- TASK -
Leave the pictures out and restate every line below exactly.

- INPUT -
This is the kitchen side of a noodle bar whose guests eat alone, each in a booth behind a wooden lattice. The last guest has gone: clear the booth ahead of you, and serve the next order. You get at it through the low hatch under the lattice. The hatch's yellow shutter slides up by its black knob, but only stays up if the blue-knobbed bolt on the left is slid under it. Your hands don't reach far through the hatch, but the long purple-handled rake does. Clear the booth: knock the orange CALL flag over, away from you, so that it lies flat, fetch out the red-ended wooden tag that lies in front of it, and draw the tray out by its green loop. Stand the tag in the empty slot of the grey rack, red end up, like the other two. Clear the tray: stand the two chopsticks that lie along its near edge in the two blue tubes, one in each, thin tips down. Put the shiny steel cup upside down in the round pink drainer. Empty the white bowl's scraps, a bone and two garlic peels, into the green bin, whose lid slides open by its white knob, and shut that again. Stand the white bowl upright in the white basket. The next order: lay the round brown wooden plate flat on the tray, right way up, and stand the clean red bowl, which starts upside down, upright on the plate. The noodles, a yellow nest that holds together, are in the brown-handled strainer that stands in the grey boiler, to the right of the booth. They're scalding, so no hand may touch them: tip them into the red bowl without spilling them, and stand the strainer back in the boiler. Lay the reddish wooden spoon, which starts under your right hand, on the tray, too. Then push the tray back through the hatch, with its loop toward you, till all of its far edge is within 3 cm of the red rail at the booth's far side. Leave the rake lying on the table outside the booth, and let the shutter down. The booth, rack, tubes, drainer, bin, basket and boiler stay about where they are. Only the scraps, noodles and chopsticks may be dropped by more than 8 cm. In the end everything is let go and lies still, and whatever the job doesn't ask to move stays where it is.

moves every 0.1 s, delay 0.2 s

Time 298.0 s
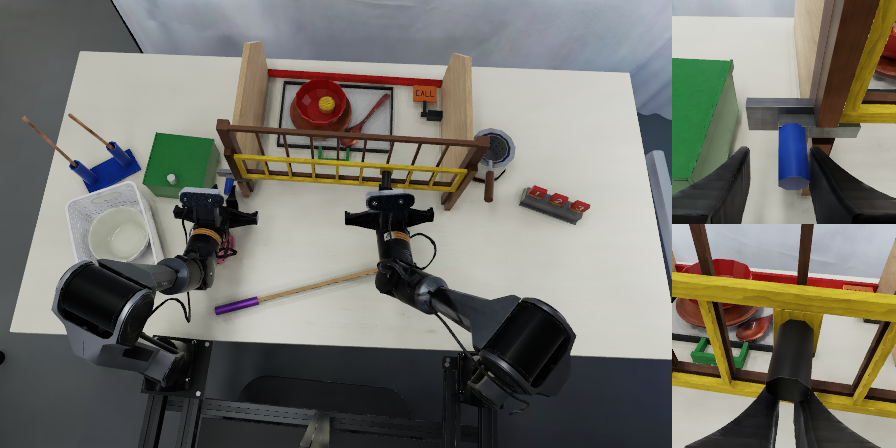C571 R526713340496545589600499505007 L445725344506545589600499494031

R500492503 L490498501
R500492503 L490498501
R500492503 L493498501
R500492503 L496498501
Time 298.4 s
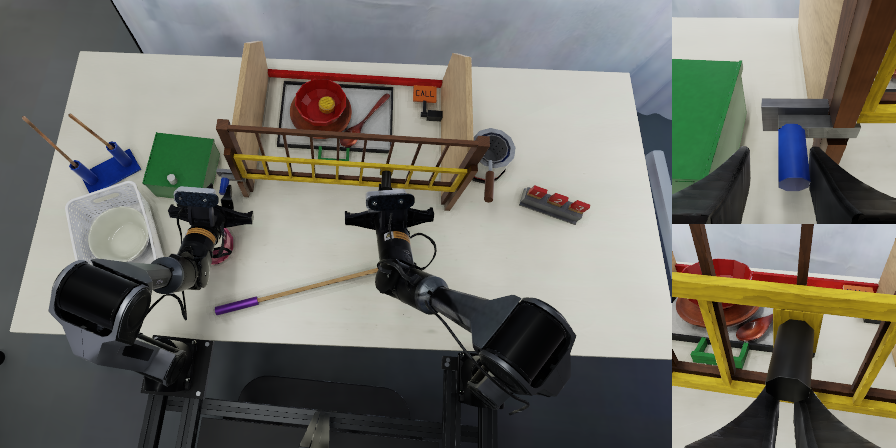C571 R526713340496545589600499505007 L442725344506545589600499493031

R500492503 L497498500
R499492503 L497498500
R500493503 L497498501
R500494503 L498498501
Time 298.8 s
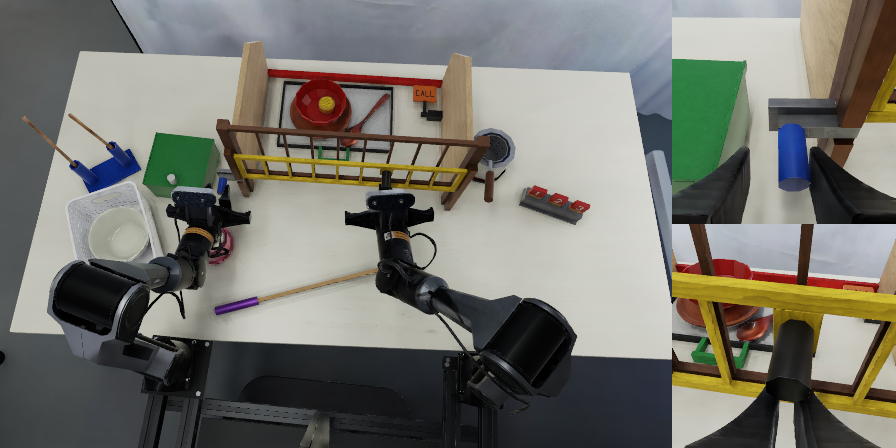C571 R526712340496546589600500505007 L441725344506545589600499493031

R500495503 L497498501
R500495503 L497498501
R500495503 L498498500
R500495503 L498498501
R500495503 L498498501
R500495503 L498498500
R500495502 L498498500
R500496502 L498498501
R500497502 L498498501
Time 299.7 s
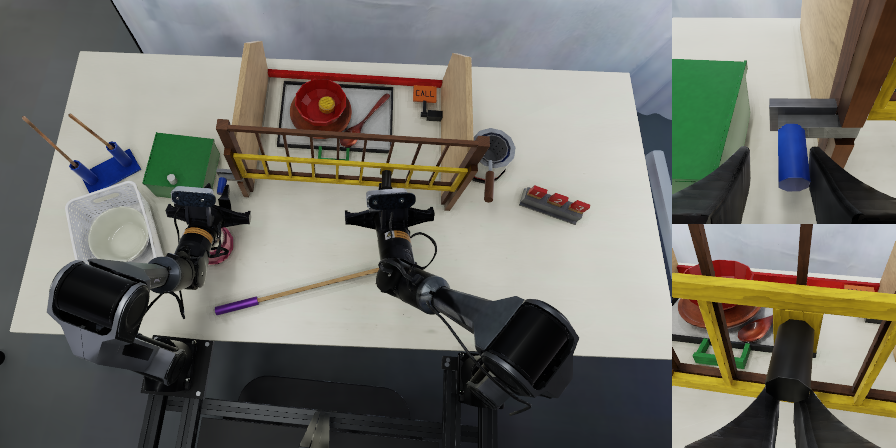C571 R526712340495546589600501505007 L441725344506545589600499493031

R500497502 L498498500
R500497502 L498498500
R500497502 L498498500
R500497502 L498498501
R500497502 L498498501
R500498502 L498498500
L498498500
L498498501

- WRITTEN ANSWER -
This is the kitchen side of a noodle bar whose guests eat alone, each in a booth behind a wooden lattice. The last guest has gone: clear the booth ahead of you, and serve the next order. You get at it through the low hatch under the lattice. The hatch's yellow shutter slides up by its black knob, but only stays up if the blue-knobbed bolt on the left is slid under it. Your hands don't reach far through the hatch, but the long purple-handled rake does. Clear the booth: knock the orange CALL flag over, away from you, so that it lies flat, fetch out the red-ended wooden tag that lies in front of it, and draw the tray out by its green loop. Stand the tag in the empty slot of the grey rack, red end up, like the other two. Clear the tray: stand the two chopsticks that lie along its near edge in the two blue tubes, one in each, thin tips down. Put the shiny steel cup upside down in the round pink drainer. Empty the white bowl's scraps, a bone and two garlic peels, into the green bin, whose lid slides open by its white knob, and shut that again. Stand the white bowl upright in the white basket. The next order: lay the round brown wooden plate flat on the tray, right way up, and stand the clean red bowl, which starts upside down, upright on the plate. The noodles, a yellow nest that holds together, are in the brown-handled strainer that stands in the grey boiler, to the right of the booth. They're scalding, so no hand may touch them: tip them into the red bowl without spilling them, and stand the strainer back in the boiler. Lay the reddish wooden spoon, which starts under your right hand, on the tray, too. Then push the tray back through the hatch, with its loop toward you, till all of its far edge is within 3 cm of the red rail at the booth's far side. Leave the rake lying on the table outside the booth, and let the shutter down. The booth, rack, tubes, drainer, bin, basket and boiler stay about where they are. Only the scraps, noodles and chopsticks may be dropped by more than 8 cm. In the end everything is let go and lies still, and whatever the job doesn't ask to move stays where it is.

moves every 0.1 s, delay 0.2 s

Time 298.0 s
C571 R526713340496545589600499505007 L445725344506545589600499494031

R500492503 L490498501
R500492503 L490498501
R500492503 L493498501
R500492503 L496498501
Time 298.4 s
C571 R526713340496545589600499505007 L442725344506545589600499493031

R500492503 L497498500
R499492503 L497498500
R500493503 L497498501
R500494503 L498498501
Time 298.8 s
C571 R526712340496546589600500505007 L441725344506545589600499493031

R500495503 L497498501
R500495503 L497498501
R500495503 L498498500
R500495503 L498498501
R500495503 L498498501
R500495503 L498498500
R500495502 L498498500
R500496502 L498498501
R500497502 L498498501
Time 299.7 s
C571 R526712340495546589600501505007 L441725344506545589600499493031

R500497502 L498498500
R500497502 L498498500
R500497502 L498498500
R500497502 L498498501
R500497502 L498498501
R500498502 L498498500
L498498500
L498498501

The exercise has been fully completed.